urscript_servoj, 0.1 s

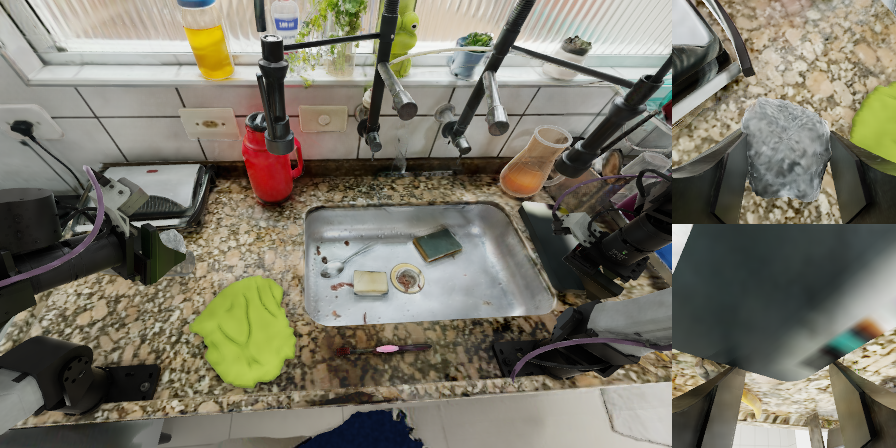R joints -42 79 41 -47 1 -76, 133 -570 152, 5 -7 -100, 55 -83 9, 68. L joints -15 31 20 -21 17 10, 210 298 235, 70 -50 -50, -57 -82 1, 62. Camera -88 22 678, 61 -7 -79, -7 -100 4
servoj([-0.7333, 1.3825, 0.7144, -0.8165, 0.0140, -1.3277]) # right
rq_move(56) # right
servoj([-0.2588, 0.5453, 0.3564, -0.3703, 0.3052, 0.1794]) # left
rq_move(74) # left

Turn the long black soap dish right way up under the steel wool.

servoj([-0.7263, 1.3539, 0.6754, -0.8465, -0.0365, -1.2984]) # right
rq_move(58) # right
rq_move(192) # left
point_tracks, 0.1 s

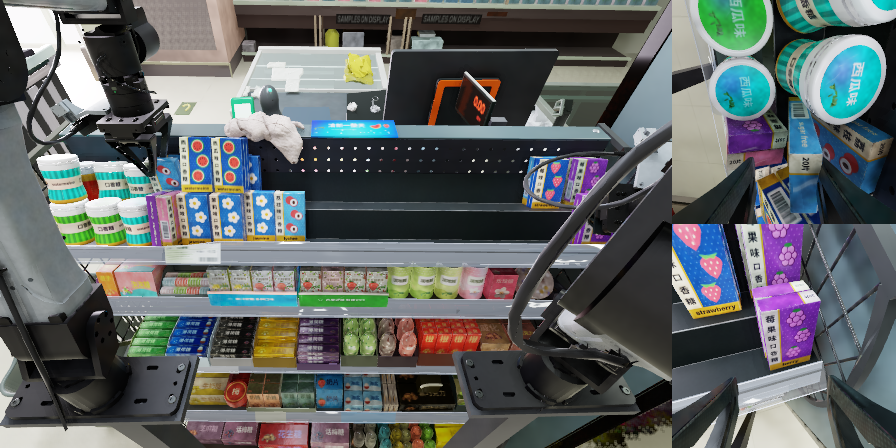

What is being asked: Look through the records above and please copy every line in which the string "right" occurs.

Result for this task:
servoj([-0.7333, 1.3825, 0.7144, -0.8165, 0.0140, -1.3277]) # right
rq_move(56) # right
Turn the long black soap dish right way up under the steel wool.
servoj([-0.7263, 1.3539, 0.6754, -0.8465, -0.0365, -1.2984]) # right
rq_move(58) # right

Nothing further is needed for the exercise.